Working people are well aware of the importance of their medical benefits. Many employees will tell you that one of the reasons they chose their present job is that it provided good medical coverage for their family.
As important as medical coverage is to workers and their families, it’s just as important to retirees. According to Fidelity Investments’ latest health care cost estimate, a 65-year-old couple retiring in 2010 without employer-provided retiree health insurance would need about $250,000 to cover future medical expenses. Besides actual medical costs, this figure considers such healthcare-related expenses as Medicare Part B and D premiums, Medicare cost-sharing provisions, co-payments, coinsurance, deductibles, excluded benefits, and prescription drug out-of-pocket costs. It does not include other health expenses, such as over-the-counter medications, dental services, or long-term care needs.
The $250,000 represents a 4.2 percent increase from Fidelity’s estimate last year of the amount a typical U.S. couple would need during retirement to pay for health care. Since the forecast was first calculated in 2002, the number has risen 56 percent.
The study found that health care costs average $535 a month per couple, the second largest expense compared to food costs, which average $659 a month. Furthermore, healthcare costs account for approximately one-fifth of an average couple’s monthly payments of $2,842.
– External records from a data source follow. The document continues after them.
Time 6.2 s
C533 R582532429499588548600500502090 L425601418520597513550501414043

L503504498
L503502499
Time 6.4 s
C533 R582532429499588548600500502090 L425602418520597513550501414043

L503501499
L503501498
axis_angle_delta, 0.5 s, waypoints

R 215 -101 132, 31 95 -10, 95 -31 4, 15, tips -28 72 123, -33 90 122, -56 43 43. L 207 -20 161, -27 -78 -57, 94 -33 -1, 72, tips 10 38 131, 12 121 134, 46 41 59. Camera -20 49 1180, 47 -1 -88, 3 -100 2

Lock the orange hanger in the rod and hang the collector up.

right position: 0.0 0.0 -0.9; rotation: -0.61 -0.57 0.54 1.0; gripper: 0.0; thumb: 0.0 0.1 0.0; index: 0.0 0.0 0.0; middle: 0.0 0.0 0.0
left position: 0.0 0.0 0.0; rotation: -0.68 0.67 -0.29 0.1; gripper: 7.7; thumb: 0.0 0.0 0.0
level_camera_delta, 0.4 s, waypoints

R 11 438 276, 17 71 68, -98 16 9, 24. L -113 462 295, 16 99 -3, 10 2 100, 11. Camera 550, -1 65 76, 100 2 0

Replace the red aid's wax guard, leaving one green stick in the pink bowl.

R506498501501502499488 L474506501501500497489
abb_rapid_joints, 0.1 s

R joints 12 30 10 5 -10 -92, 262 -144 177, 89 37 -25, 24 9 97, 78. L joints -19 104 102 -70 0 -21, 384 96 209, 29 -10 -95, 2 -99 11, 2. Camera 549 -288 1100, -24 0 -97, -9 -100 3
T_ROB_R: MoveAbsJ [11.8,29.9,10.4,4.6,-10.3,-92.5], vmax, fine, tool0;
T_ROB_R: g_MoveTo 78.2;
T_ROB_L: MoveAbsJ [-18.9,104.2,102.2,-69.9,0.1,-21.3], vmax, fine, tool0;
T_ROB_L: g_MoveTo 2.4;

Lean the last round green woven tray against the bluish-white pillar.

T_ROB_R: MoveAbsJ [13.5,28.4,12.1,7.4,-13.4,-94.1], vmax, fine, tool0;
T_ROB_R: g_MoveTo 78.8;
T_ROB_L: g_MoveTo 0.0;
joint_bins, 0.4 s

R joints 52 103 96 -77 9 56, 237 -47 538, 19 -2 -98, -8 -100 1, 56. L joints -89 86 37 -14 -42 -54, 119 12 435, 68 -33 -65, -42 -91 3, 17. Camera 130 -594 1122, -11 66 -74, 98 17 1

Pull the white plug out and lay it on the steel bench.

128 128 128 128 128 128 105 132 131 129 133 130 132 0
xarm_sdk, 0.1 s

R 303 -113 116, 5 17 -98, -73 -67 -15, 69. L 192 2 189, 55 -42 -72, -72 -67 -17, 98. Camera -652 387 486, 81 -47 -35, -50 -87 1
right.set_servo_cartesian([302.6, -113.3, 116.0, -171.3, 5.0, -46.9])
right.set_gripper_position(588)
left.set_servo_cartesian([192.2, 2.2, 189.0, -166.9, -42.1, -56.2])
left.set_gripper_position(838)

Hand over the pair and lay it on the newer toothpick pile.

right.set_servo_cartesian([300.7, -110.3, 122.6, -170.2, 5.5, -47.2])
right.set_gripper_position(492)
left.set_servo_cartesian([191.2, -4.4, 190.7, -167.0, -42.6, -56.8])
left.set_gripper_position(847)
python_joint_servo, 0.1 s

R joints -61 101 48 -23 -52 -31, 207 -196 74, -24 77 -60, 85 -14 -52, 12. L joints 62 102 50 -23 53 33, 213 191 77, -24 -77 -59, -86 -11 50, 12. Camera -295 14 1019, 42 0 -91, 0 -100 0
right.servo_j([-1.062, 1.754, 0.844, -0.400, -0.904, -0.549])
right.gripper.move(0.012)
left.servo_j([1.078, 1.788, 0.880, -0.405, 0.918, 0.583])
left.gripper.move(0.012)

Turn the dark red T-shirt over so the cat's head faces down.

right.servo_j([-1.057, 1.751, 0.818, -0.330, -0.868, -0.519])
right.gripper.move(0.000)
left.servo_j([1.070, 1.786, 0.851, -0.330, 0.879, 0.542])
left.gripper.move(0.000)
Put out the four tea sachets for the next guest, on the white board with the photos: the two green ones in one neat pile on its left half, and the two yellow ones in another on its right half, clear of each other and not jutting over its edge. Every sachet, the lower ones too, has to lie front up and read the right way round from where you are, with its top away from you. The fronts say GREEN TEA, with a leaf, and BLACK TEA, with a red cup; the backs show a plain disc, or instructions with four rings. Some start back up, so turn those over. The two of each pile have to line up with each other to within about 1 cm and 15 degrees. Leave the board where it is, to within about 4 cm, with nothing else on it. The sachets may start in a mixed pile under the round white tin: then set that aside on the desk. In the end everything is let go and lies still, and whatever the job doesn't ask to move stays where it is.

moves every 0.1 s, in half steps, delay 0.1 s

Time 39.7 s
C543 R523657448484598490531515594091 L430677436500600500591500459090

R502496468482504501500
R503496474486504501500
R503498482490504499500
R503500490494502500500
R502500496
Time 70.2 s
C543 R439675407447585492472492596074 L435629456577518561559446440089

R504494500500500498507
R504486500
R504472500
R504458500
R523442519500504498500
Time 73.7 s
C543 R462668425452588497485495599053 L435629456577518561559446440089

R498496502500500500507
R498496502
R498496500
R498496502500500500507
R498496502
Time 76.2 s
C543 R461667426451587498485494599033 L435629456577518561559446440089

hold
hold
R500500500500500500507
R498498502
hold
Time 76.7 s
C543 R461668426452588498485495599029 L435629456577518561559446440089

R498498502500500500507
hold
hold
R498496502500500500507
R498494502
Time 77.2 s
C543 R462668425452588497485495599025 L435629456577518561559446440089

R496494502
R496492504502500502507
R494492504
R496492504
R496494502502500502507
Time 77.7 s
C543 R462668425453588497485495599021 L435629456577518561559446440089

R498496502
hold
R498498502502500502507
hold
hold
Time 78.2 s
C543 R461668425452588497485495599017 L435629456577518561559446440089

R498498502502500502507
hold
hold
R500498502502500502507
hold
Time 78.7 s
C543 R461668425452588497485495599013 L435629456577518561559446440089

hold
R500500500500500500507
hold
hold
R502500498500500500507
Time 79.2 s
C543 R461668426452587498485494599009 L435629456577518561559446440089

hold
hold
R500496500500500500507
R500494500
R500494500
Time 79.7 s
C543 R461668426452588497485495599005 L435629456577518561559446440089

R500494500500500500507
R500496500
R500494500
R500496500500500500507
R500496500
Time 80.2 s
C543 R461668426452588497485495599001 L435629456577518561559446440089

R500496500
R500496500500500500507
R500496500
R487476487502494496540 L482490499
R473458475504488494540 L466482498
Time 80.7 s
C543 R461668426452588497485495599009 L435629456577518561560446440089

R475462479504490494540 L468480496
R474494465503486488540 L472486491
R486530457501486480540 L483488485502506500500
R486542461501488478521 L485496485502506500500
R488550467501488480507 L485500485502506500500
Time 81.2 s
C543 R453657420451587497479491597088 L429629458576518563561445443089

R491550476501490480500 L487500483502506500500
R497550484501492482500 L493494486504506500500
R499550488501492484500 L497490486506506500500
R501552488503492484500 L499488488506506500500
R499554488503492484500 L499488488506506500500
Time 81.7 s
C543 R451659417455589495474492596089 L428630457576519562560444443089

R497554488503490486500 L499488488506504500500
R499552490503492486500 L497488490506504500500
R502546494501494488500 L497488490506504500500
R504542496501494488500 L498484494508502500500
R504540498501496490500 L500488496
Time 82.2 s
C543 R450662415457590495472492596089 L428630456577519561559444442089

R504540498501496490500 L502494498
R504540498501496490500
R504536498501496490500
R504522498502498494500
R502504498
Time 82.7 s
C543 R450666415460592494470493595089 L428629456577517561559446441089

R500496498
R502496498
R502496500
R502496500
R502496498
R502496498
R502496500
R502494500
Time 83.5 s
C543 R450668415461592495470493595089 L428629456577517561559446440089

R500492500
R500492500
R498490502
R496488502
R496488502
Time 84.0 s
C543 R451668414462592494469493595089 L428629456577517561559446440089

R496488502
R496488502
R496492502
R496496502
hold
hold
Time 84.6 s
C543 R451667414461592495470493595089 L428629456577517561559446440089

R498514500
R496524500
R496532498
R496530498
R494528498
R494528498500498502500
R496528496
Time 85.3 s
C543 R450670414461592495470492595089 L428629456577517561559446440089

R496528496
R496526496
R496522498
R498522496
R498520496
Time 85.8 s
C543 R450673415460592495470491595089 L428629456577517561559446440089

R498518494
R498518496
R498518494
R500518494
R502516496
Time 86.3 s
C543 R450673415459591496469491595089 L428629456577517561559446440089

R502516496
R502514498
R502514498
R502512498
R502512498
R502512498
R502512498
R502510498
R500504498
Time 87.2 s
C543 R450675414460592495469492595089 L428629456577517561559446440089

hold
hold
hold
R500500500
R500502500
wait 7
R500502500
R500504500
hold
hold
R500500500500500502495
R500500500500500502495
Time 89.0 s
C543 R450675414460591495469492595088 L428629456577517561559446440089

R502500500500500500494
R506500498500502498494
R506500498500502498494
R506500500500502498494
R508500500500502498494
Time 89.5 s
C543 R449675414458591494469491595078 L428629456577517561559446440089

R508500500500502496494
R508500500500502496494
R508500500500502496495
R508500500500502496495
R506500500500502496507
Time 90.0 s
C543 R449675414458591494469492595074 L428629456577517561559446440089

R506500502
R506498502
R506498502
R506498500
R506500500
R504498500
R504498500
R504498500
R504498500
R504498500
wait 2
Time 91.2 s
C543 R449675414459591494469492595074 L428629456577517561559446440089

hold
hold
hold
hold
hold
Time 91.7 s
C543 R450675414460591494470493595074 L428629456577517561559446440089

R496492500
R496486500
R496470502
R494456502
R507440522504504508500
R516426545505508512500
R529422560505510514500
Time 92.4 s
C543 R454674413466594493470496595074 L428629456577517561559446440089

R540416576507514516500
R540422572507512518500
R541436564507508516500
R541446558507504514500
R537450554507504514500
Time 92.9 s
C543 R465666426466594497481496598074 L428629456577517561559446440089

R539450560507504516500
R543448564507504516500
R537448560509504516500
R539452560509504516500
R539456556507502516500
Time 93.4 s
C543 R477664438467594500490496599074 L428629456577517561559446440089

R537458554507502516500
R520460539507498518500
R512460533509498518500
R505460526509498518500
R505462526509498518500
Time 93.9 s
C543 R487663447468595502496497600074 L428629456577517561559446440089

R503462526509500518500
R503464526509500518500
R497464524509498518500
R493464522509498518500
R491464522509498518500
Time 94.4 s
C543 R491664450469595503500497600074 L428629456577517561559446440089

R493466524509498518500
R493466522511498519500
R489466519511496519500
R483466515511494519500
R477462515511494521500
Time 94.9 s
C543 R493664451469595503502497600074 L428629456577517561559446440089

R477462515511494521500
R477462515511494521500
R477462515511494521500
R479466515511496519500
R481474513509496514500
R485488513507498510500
These findings come on the heels of the current employer trend of getting rid of healthcare plans that supplement Medicare because of rising costs and making retirees directly responsible for paying their healthcare expenses. Combine this phenomenon with health insurance premiums growing more than three times earnings growth and two-and-a-half times the rate of consumer inflation. You have the beginning of a trend toward making individuals accountable for all or part of their healthcare costs in retirement.
Fidelity offers the following six suggestions to help Americans better manage their retirement healthcare costs:
1. Set aside money specifically for medical needs
Rather than saving generically for retirement, it may help to have separate and distinct savings account specifically for medical expenses in retirement, given their essential nature. To achieve the goal, eligible individuals could use a healthcare savings vehicle such as a health savings account (HSA) or earmark a portion of their retirement account.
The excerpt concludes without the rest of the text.